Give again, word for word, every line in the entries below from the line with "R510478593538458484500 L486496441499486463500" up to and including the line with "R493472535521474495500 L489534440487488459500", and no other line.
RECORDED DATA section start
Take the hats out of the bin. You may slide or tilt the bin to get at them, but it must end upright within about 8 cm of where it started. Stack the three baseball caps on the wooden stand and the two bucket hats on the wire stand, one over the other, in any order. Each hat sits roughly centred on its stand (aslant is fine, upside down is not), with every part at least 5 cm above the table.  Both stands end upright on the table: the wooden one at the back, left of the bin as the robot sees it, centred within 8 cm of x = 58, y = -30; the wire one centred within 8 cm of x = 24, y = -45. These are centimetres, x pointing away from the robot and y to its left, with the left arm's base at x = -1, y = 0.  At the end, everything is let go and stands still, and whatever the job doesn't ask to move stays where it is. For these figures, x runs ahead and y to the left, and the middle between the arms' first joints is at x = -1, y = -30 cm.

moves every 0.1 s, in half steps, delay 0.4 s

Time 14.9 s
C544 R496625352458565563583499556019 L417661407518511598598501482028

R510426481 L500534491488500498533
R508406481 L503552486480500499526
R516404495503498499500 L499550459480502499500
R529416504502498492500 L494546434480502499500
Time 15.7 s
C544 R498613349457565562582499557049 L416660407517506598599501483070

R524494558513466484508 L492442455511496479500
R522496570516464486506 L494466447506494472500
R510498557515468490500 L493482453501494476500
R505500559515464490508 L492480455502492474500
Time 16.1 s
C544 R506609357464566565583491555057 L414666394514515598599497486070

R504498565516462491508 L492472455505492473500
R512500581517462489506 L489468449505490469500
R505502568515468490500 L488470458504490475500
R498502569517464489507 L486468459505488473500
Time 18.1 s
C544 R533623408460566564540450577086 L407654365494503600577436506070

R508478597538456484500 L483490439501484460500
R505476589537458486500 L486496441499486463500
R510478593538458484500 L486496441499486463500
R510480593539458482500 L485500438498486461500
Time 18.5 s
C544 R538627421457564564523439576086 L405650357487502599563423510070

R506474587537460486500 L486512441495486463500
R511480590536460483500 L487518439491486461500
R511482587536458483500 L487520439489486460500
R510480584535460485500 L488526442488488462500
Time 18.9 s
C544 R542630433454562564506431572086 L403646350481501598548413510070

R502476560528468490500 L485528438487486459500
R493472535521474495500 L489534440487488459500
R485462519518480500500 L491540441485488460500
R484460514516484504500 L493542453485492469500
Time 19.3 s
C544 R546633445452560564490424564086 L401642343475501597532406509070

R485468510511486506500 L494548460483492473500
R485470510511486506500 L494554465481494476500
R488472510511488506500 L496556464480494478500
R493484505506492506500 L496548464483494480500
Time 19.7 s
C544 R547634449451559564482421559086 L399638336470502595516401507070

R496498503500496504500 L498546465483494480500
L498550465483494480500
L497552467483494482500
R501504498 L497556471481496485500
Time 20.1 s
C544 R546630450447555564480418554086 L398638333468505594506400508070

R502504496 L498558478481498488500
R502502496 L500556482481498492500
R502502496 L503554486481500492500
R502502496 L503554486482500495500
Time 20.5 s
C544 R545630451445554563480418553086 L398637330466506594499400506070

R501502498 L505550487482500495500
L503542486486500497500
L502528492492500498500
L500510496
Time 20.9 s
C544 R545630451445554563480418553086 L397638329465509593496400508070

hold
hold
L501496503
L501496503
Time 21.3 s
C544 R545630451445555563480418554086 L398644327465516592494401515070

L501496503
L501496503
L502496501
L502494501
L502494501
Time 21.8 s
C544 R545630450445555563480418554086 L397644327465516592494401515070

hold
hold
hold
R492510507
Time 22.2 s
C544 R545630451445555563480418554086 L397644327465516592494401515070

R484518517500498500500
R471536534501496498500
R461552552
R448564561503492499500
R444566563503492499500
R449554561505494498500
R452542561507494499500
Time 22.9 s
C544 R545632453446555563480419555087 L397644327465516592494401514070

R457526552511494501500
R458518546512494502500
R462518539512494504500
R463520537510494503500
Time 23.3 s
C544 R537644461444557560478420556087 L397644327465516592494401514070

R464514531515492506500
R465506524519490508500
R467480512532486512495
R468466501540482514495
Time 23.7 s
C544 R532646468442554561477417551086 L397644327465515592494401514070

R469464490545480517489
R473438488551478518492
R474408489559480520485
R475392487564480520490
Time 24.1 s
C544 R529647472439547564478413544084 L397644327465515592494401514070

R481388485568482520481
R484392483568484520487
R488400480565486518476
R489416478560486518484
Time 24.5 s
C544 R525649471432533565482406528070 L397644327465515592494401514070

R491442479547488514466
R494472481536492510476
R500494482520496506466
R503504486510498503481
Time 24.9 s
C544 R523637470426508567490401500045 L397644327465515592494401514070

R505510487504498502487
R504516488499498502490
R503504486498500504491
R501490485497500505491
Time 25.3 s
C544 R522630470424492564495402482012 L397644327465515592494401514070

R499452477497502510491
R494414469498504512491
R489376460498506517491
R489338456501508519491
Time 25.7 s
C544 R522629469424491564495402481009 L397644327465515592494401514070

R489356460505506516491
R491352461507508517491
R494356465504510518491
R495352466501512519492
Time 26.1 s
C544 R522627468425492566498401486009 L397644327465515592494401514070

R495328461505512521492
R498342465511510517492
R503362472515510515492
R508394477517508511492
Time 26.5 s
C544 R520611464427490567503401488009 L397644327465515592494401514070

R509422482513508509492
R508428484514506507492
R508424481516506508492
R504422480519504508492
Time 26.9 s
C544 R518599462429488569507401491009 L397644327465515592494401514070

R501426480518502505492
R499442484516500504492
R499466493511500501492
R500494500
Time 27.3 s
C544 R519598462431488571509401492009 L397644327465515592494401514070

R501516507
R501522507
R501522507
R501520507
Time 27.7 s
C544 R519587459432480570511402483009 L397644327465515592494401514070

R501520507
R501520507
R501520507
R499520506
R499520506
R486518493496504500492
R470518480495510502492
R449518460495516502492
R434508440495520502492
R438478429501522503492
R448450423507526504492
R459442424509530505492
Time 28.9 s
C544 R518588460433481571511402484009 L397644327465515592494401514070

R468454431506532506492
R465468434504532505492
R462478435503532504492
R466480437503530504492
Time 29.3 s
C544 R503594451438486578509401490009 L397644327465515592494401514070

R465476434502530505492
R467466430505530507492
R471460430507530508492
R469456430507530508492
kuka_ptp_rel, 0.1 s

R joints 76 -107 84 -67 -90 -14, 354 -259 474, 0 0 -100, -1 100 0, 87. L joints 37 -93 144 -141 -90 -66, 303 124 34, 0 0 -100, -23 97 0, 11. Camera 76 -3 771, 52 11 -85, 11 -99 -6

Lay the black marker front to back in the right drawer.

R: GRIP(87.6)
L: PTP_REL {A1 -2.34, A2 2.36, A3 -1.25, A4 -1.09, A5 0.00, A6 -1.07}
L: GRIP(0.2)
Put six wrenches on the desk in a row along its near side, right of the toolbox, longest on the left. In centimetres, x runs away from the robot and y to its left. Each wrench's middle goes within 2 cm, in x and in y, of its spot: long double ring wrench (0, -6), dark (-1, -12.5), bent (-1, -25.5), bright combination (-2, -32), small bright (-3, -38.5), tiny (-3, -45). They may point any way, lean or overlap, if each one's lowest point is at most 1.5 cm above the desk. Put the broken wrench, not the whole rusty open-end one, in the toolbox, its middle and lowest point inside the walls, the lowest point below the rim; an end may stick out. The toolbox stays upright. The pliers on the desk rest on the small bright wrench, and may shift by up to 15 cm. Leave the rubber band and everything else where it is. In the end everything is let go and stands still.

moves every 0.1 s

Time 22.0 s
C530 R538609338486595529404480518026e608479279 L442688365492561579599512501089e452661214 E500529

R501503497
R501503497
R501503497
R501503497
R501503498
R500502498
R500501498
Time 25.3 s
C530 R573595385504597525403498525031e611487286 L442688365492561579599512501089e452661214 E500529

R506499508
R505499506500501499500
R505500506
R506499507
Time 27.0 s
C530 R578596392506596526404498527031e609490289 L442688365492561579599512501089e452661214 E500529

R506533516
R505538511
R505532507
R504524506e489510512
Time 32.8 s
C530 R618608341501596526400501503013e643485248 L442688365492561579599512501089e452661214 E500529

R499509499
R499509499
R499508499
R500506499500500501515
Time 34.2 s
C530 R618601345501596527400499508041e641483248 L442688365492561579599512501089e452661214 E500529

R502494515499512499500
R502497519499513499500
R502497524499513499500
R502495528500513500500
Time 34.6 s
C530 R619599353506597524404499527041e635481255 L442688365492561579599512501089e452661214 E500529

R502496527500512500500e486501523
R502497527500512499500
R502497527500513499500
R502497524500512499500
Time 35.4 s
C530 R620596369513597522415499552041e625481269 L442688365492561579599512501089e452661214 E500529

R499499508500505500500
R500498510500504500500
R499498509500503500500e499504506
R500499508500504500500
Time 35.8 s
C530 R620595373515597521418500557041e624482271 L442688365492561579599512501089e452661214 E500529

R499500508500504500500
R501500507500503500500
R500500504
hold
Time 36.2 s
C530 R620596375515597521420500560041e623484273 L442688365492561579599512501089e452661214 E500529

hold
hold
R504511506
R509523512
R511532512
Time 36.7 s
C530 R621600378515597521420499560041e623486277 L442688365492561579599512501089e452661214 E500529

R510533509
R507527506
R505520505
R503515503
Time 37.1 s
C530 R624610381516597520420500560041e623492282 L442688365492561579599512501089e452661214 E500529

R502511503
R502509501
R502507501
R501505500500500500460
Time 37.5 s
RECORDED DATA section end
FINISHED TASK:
R510478593538458484500 L486496441499486463500
R510480593539458482500 L485500438498486461500
Time 18.5 s
C544 R538627421457564564523439576086 L405650357487502599563423510070

R506474587537460486500 L486512441495486463500
R511480590536460483500 L487518439491486461500
R511482587536458483500 L487520439489486460500
R510480584535460485500 L488526442488488462500
Time 18.9 s
C544 R542630433454562564506431572086 L403646350481501598548413510070

R502476560528468490500 L485528438487486459500
R493472535521474495500 L489534440487488459500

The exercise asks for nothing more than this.